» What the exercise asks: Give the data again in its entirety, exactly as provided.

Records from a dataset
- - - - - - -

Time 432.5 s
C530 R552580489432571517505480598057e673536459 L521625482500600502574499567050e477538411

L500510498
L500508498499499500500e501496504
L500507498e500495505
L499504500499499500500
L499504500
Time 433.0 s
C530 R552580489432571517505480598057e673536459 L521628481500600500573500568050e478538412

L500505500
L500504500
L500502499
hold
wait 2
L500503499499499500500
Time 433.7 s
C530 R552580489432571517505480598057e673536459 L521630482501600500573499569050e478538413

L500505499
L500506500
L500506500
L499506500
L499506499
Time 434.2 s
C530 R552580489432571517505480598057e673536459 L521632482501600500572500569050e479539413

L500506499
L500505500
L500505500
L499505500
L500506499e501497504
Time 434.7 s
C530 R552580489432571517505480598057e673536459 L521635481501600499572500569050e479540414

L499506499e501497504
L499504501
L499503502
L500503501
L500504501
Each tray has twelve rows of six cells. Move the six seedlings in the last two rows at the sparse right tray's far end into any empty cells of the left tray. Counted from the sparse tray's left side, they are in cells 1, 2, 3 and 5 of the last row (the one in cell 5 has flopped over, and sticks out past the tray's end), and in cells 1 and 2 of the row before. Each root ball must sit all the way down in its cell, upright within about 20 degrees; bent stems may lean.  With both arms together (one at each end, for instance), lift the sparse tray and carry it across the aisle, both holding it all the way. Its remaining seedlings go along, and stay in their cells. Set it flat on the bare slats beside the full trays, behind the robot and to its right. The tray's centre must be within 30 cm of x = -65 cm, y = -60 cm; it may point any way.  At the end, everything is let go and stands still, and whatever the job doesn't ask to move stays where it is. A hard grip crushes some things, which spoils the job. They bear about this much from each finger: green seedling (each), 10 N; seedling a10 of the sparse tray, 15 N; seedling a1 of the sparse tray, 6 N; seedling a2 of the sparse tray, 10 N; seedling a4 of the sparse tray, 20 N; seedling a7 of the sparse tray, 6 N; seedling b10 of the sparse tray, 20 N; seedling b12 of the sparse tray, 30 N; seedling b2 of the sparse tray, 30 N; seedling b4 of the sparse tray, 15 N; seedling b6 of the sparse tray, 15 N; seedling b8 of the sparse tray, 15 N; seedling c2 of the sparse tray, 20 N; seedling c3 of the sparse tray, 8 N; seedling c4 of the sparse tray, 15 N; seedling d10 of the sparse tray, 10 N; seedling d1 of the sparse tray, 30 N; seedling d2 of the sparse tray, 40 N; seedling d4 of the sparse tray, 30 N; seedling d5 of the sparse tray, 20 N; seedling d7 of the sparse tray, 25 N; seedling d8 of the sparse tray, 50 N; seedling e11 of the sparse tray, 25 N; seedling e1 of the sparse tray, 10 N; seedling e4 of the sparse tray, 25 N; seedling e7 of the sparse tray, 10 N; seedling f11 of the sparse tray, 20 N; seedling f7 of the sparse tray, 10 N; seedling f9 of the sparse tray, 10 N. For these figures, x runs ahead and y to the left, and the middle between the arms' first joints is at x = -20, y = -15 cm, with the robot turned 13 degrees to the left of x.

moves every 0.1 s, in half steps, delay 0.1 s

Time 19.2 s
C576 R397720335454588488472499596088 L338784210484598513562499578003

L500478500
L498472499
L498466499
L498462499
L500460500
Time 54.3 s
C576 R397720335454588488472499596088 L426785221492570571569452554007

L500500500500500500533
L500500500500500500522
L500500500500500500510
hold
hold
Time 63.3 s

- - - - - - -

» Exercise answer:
Time 432.5 s
C530 R552580489432571517505480598057e673536459 L521625482500600502574499567050e477538411

L500510498
L500508498499499500500e501496504
L500507498e500495505
L499504500499499500500
L499504500
Time 433.0 s
C530 R552580489432571517505480598057e673536459 L521628481500600500573500568050e478538412

L500505500
L500504500
L500502499
hold
wait 2
L500503499499499500500
Time 433.7 s
C530 R552580489432571517505480598057e673536459 L521630482501600500573499569050e478538413

L500505499
L500506500
L500506500
L499506500
L499506499
Time 434.2 s
C530 R552580489432571517505480598057e673536459 L521632482501600500572500569050e479539413

L500506499
L500505500
L500505500
L499505500
L500506499e501497504
Time 434.7 s
C530 R552580489432571517505480598057e673536459 L521635481501600499572500569050e479540414

L499506499e501497504
L499504501
L499503502
L500503501
L500504501
Each tray has twelve rows of six cells. Move the six seedlings in the last two rows at the sparse right tray's far end into any empty cells of the left tray. Counted from the sparse tray's left side, they are in cells 1, 2, 3 and 5 of the last row (the one in cell 5 has flopped over, and sticks out past the tray's end), and in cells 1 and 2 of the row before. Each root ball must sit all the way down in its cell, upright within about 20 degrees; bent stems may lean.  With both arms together (one at each end, for instance), lift the sparse tray and carry it across the aisle, both holding it all the way. Its remaining seedlings go along, and stay in their cells. Set it flat on the bare slats beside the full trays, behind the robot and to its right. The tray's centre must be within 30 cm of x = -65 cm, y = -60 cm; it may point any way.  At the end, everything is let go and stands still, and whatever the job doesn't ask to move stays where it is. A hard grip crushes some things, which spoils the job. They bear about this much from each finger: green seedling (each), 10 N; seedling a10 of the sparse tray, 15 N; seedling a1 of the sparse tray, 6 N; seedling a2 of the sparse tray, 10 N; seedling a4 of the sparse tray, 20 N; seedling a7 of the sparse tray, 6 N; seedling b10 of the sparse tray, 20 N; seedling b12 of the sparse tray, 30 N; seedling b2 of the sparse tray, 30 N; seedling b4 of the sparse tray, 15 N; seedling b6 of the sparse tray, 15 N; seedling b8 of the sparse tray, 15 N; seedling c2 of the sparse tray, 20 N; seedling c3 of the sparse tray, 8 N; seedling c4 of the sparse tray, 15 N; seedling d10 of the sparse tray, 10 N; seedling d1 of the sparse tray, 30 N; seedling d2 of the sparse tray, 40 N; seedling d4 of the sparse tray, 30 N; seedling d5 of the sparse tray, 20 N; seedling d7 of the sparse tray, 25 N; seedling d8 of the sparse tray, 50 N; seedling e11 of the sparse tray, 25 N; seedling e1 of the sparse tray, 10 N; seedling e4 of the sparse tray, 25 N; seedling e7 of the sparse tray, 10 N; seedling f11 of the sparse tray, 20 N; seedling f7 of the sparse tray, 10 N; seedling f9 of the sparse tray, 10 N. For these figures, x runs ahead and y to the left, and the middle between the arms' first joints is at x = -20, y = -15 cm, with the robot turned 13 degrees to the left of x.

moves every 0.1 s, in half steps, delay 0.1 s

Time 19.2 s
C576 R397720335454588488472499596088 L338784210484598513562499578003

L500478500
L498472499
L498466499
L498462499
L500460500
Time 54.3 s
C576 R397720335454588488472499596088 L426785221492570571569452554007

L500500500500500500533
L500500500500500500522
L500500500500500500510
hold
hold
Time 63.3 s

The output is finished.